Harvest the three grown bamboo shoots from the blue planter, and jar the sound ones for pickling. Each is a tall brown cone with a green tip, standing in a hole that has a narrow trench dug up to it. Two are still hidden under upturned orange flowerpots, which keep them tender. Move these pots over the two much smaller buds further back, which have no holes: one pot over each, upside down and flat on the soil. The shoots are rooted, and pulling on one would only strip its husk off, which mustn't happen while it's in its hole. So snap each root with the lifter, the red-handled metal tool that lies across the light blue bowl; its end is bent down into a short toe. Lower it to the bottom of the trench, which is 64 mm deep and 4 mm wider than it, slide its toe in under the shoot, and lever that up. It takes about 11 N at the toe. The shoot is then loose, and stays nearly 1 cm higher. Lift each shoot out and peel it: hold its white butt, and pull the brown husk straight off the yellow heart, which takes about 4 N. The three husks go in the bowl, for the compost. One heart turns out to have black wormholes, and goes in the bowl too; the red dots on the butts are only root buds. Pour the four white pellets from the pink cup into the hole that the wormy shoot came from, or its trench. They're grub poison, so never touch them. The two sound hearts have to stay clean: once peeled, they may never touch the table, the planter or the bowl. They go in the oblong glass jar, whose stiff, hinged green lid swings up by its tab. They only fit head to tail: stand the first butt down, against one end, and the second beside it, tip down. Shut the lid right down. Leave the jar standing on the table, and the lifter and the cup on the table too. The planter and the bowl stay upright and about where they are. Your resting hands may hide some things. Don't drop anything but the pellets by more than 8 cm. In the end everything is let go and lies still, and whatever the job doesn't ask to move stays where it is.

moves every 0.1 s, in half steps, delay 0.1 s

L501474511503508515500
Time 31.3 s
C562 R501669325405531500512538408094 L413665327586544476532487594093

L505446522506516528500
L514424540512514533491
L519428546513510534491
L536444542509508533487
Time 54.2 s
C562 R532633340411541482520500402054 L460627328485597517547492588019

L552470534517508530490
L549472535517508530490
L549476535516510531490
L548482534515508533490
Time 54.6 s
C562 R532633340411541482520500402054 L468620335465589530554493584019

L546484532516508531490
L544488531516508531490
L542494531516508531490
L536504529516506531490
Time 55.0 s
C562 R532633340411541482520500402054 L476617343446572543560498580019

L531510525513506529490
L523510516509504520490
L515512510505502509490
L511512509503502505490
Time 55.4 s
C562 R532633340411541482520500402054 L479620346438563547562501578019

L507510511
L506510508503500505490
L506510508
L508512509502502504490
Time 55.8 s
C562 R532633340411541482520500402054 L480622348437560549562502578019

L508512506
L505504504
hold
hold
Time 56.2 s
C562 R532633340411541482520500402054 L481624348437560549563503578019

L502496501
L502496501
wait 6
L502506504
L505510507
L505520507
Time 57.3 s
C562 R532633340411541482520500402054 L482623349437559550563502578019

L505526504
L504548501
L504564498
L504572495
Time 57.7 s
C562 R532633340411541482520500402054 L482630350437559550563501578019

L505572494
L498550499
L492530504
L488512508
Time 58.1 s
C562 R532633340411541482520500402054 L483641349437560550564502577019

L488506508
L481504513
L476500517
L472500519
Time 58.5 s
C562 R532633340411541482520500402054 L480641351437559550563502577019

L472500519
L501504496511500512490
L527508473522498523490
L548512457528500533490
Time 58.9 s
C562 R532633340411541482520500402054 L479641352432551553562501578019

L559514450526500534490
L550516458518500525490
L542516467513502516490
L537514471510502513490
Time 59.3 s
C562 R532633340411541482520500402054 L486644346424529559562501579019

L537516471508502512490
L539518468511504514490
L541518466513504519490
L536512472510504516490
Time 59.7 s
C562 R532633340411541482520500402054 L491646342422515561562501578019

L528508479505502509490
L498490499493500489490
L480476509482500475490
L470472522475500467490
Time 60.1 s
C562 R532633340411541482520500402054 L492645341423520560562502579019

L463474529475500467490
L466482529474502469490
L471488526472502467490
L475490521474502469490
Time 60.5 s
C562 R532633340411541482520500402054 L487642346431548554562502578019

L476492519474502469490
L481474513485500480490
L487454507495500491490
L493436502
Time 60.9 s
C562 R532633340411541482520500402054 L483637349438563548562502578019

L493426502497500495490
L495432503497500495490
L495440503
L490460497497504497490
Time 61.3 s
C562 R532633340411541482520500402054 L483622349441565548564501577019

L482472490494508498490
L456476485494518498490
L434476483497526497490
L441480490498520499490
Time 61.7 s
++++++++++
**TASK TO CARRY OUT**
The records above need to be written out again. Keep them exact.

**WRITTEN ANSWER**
Harvest the three grown bamboo shoots from the blue planter, and jar the sound ones for pickling. Each is a tall brown cone with a green tip, standing in a hole that has a narrow trench dug up to it. Two are still hidden under upturned orange flowerpots, which keep them tender. Move these pots over the two much smaller buds further back, which have no holes: one pot over each, upside down and flat on the soil. The shoots are rooted, and pulling on one would only strip its husk off, which mustn't happen while it's in its hole. So snap each root with the lifter, the red-handled metal tool that lies across the light blue bowl; its end is bent down into a short toe. Lower it to the bottom of the trench, which is 64 mm deep and 4 mm wider than it, slide its toe in under the shoot, and lever that up. It takes about 11 N at the toe. The shoot is then loose, and stays nearly 1 cm higher. Lift each shoot out and peel it: hold its white butt, and pull the brown husk straight off the yellow heart, which takes about 4 N. The three husks go in the bowl, for the compost. One heart turns out to have black wormholes, and goes in the bowl too; the red dots on the butts are only root buds. Pour the four white pellets from the pink cup into the hole that the wormy shoot came from, or its trench. They're grub poison, so never touch them. The two sound hearts have to stay clean: once peeled, they may never touch the table, the planter or the bowl. They go in the oblong glass jar, whose stiff, hinged green lid swings up by its tab. They only fit head to tail: stand the first butt down, against one end, and the second beside it, tip down. Shut the lid right down. Leave the jar standing on the table, and the lifter and the cup on the table too. The planter and the bowl stay upright and about where they are. Your resting hands may hide some things. Don't drop anything but the pellets by more than 8 cm. In the end everything is let go and lies still, and whatever the job doesn't ask to move stays where it is.

moves every 0.1 s, in half steps, delay 0.1 s

L501474511503508515500
Time 31.3 s
C562 R501669325405531500512538408094 L413665327586544476532487594093

L505446522506516528500
L514424540512514533491
L519428546513510534491
L536444542509508533487
Time 54.2 s
C562 R532633340411541482520500402054 L460627328485597517547492588019

L552470534517508530490
L549472535517508530490
L549476535516510531490
L548482534515508533490
Time 54.6 s
C562 R532633340411541482520500402054 L468620335465589530554493584019

L546484532516508531490
L544488531516508531490
L542494531516508531490
L536504529516506531490
Time 55.0 s
C562 R532633340411541482520500402054 L476617343446572543560498580019

L531510525513506529490
L523510516509504520490
L515512510505502509490
L511512509503502505490
Time 55.4 s
C562 R532633340411541482520500402054 L479620346438563547562501578019

L507510511
L506510508503500505490
L506510508
L508512509502502504490
Time 55.8 s
C562 R532633340411541482520500402054 L480622348437560549562502578019

L508512506
L505504504
hold
hold
Time 56.2 s
C562 R532633340411541482520500402054 L481624348437560549563503578019

L502496501
L502496501
wait 6
L502506504
L505510507
L505520507
Time 57.3 s
C562 R532633340411541482520500402054 L482623349437559550563502578019

L505526504
L504548501
L504564498
L504572495
Time 57.7 s
C562 R532633340411541482520500402054 L482630350437559550563501578019

L505572494
L498550499
L492530504
L488512508
Time 58.1 s
C562 R532633340411541482520500402054 L483641349437560550564502577019

L488506508
L481504513
L476500517
L472500519
Time 58.5 s
C562 R532633340411541482520500402054 L480641351437559550563502577019

L472500519
L501504496511500512490
L527508473522498523490
L548512457528500533490
Time 58.9 s
C562 R532633340411541482520500402054 L479641352432551553562501578019

L559514450526500534490
L550516458518500525490
L542516467513502516490
L537514471510502513490
Time 59.3 s
C562 R532633340411541482520500402054 L486644346424529559562501579019

L537516471508502512490
L539518468511504514490
L541518466513504519490
L536512472510504516490
Time 59.7 s
C562 R532633340411541482520500402054 L491646342422515561562501578019

L528508479505502509490
L498490499493500489490
L480476509482500475490
L470472522475500467490
Time 60.1 s
C562 R532633340411541482520500402054 L492645341423520560562502579019

L463474529475500467490
L466482529474502469490
L471488526472502467490
L475490521474502469490
Time 60.5 s
C562 R532633340411541482520500402054 L487642346431548554562502578019

L476492519474502469490
L481474513485500480490
L487454507495500491490
L493436502
Time 60.9 s
C562 R532633340411541482520500402054 L483637349438563548562502578019

L493426502497500495490
L495432503497500495490
L495440503
L490460497497504497490
Time 61.3 s
C562 R532633340411541482520500402054 L483622349441565548564501577019

L482472490494508498490
L456476485494518498490
L434476483497526497490
L441480490498520499490
Time 61.7 s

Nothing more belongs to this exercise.